I like to sum this up with four words: awareness, enablement, measurement, and persistence.

What It Looks Like in the Real World
Once upon a time, a large U.S. business was hacked. The company’s customer data was stolen, and the hack made headlines. Fast forward several years, and that company's transformed cyber defense culture offers an instructive look at what cybersecurity maturity looks like in the real world. The company created a culture that is incredibly situationally aware, very sensitive to what's going on, highly trained in terms of how to address any types of risk, and continually tests and reevaluates the organization's capabilities. It actively trains its employees and even offers them financial rewards as incentives to increase and retain their knowledge.

When I talked to them two years ago, they explained how they started by bringing in people from the NSA, the FBI, and the CIA to help them build a culture that was continuously evaluating cybersecurity. They had teams watching server activity around the world.

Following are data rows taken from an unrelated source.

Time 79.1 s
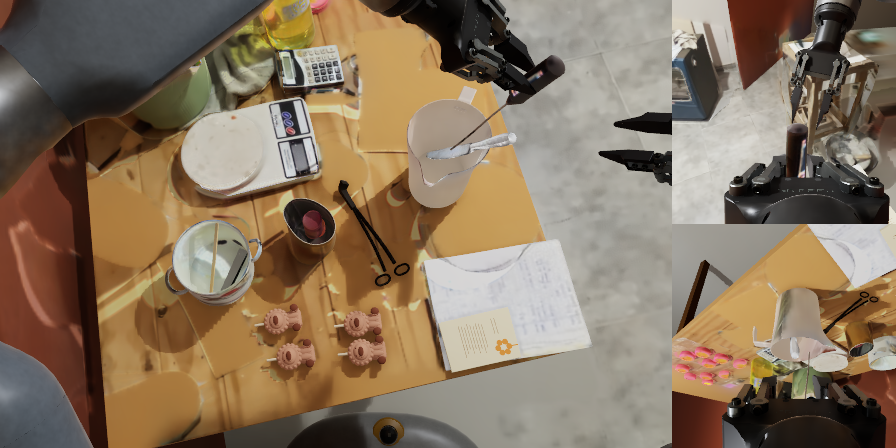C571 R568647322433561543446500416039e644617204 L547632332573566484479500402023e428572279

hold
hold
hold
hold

They identified specific threat sources, in their case, approximately six nation-states, and they were continually replicating the kinds of attacks emerging from those bad actors to test their readiness to withstand them. The company had a team that did nothing but monitor the activity of these six or so bad actors.

When you talk about maturity at the highest level, it's about optimizing, which means that you can generate predictive analytics. One of that company’s capabilities is to anticipate and identify when a threat source might generate an attack. Such a system might rely on classifying activity levels, common behaviors, anything that could be an indicator that an attack might be underway. By characterizing the attacks, they were able to create a flow of intelligence that was able to classify on-the-fly what an attack might do. One team at the firm was devoted to simulating these attacks.

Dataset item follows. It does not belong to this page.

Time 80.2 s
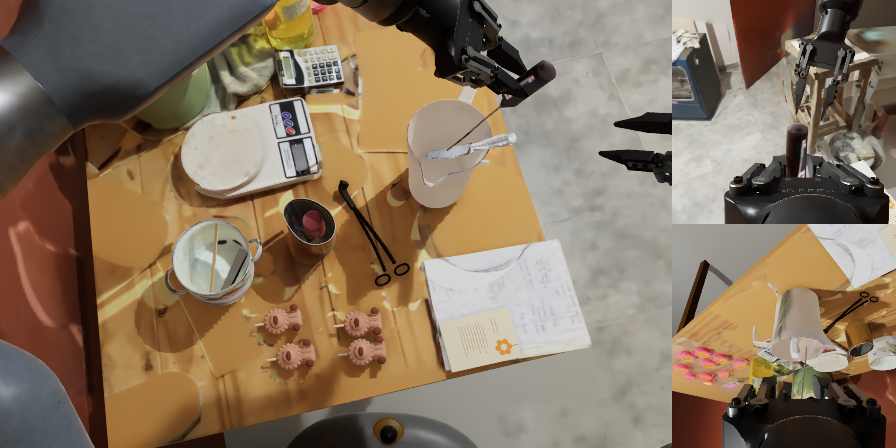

Another major leg supporting the company’s security transformation was a significant push to train all relevant employees to recognize cyberattacks. Arming their employees with knowledge added to the organization's resiliency by creating a second line of defense. So, for example, say somebody set up a new system without following proper protocol, and it became a point of vulnerability. That system would be surrounded by other employees that could recognize its vulnerability and alert the organization to address related exploits. Every quarter the company trained and evaluated more employees. It affected their pay scale and was part of the measurement system. The upshot: awareness was ingrained into the everyday practice of how employees did their jobs.

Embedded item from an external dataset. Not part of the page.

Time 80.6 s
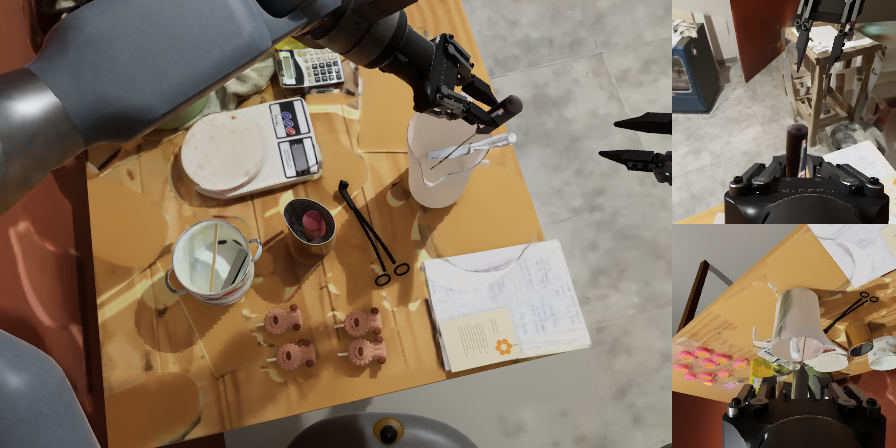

The CMMI Cybermaturity Platform enables organizations to assess their capabilities continuously, an excellent step to guide you down the path toward cyber resiliency. Based on industry best practices and regularly updated, it provides a platform for continuously building, reassessing, and evolving mature capabilities.

Old Mad-Eye would probably feel right at home in a situationally aware, cyber-resilient culture. Everyone else: practice getting comfortable with being uncomfortable. Over the long haul, you'll be better off for it.